Impaired Muscle Relaxation and Mitochondrial Fission Associated With Genetic Ablation of Cytoplasmic Actin Isoforms

Allison R O'Rourke et al. FEBS J. .
Free PMC article

Abstract

While α-actin isoforms predominate in adult striated muscle, skeletal muscle-specific knockouts (KOs) of nonmuscle cytoplasmic βcyto - or γcyto -actin each cause a mild, but progressive myopathy effected by an unknown mechanism. Using transmission electron microscopy, we identified morphological abnormalities in both the mitochondria and the sarcoplasmic reticulum (SR) in aged muscle-specific βcyto - and γcyto -actin KO mice. We found βcyto - and γcyto -actin proteins to be enriched in isolated mitochondrial-associated membrane preparations, which represent the interface between mitochondria and sarco-endoplasmic reticulum important in signaling and mitochondrial dynamics.

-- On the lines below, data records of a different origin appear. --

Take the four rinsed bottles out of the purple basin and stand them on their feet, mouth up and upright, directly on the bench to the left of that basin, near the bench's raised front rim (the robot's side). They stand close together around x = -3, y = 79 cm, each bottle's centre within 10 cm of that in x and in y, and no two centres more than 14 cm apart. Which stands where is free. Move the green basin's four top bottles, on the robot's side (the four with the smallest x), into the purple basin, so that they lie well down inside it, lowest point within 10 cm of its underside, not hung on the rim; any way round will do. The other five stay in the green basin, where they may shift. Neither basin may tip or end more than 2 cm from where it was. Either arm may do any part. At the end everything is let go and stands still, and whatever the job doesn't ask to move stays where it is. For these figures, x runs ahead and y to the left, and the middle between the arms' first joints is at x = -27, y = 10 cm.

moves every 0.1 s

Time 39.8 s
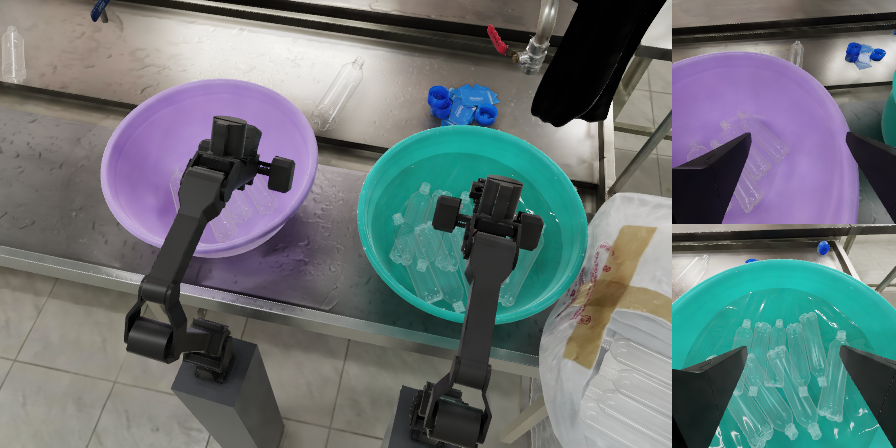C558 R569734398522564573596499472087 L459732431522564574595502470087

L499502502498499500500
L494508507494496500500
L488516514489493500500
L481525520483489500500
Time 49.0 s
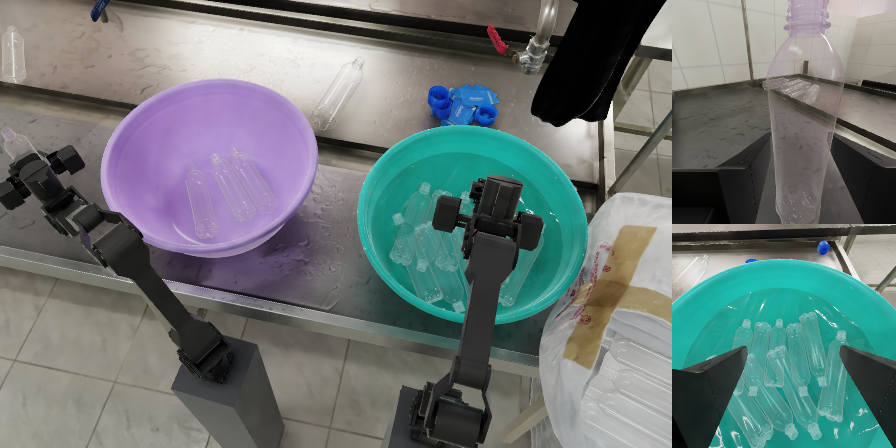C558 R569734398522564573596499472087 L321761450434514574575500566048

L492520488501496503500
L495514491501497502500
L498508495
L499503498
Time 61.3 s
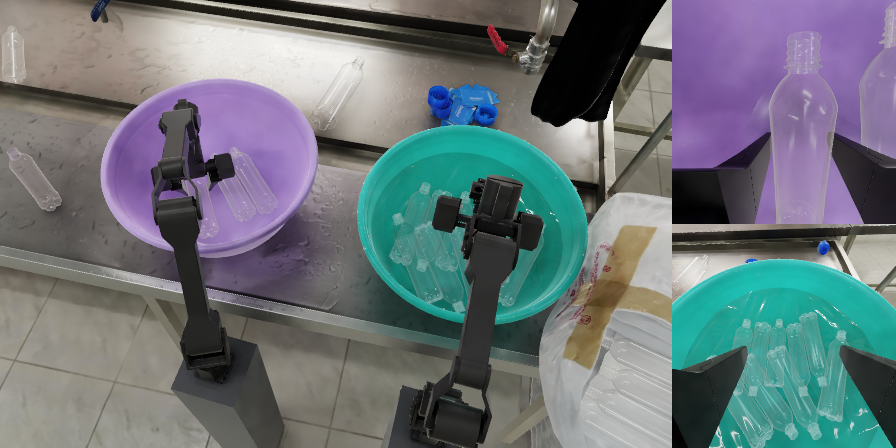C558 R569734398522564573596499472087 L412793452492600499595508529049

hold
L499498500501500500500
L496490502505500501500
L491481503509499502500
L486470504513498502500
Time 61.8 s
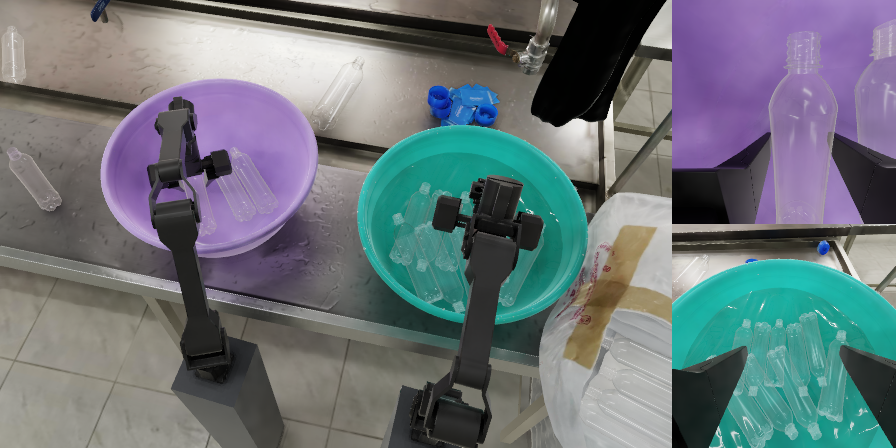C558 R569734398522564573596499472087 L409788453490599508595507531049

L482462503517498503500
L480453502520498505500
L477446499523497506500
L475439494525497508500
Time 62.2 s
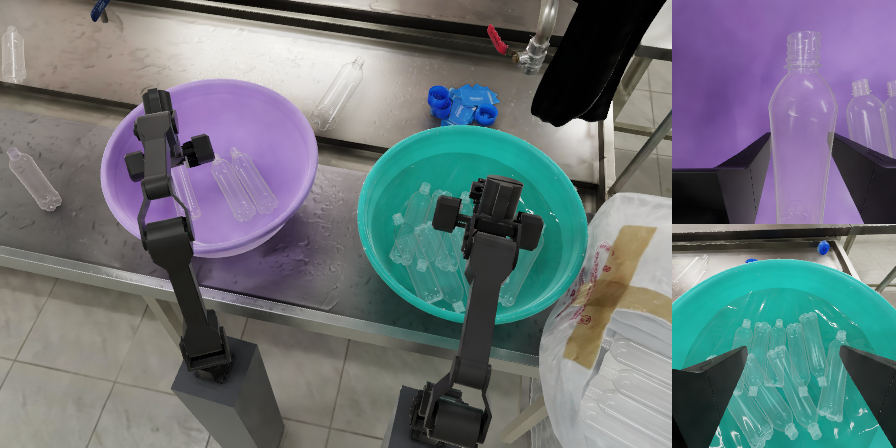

We also measured significantly elongated and interconnected mitochondrial morphologies associated with a significant decrease in mitochondrial fission events in primary mouse embryonic fibroblasts lacking βcyto - and/or γcyto -actin. Interestingly, mitochondrial respiration in muscle was not measurably affected as oxygen consumption was similar in skeletal muscle fibers from 12 month-old muscle-specific βcyto - and γcyto -actin KO mice. Instead, we found that the maximal rate of relaxation after isometric contraction was significantly slowed in muscles of 12-month-old βcyto - and γcyto -actin muscle-specific KO mice. Our data suggest that impaired Ca2+ re-uptake may presage development of the observed SR morphological changes in aged mice while providing a potential pathological mechanism for the observed myopathy.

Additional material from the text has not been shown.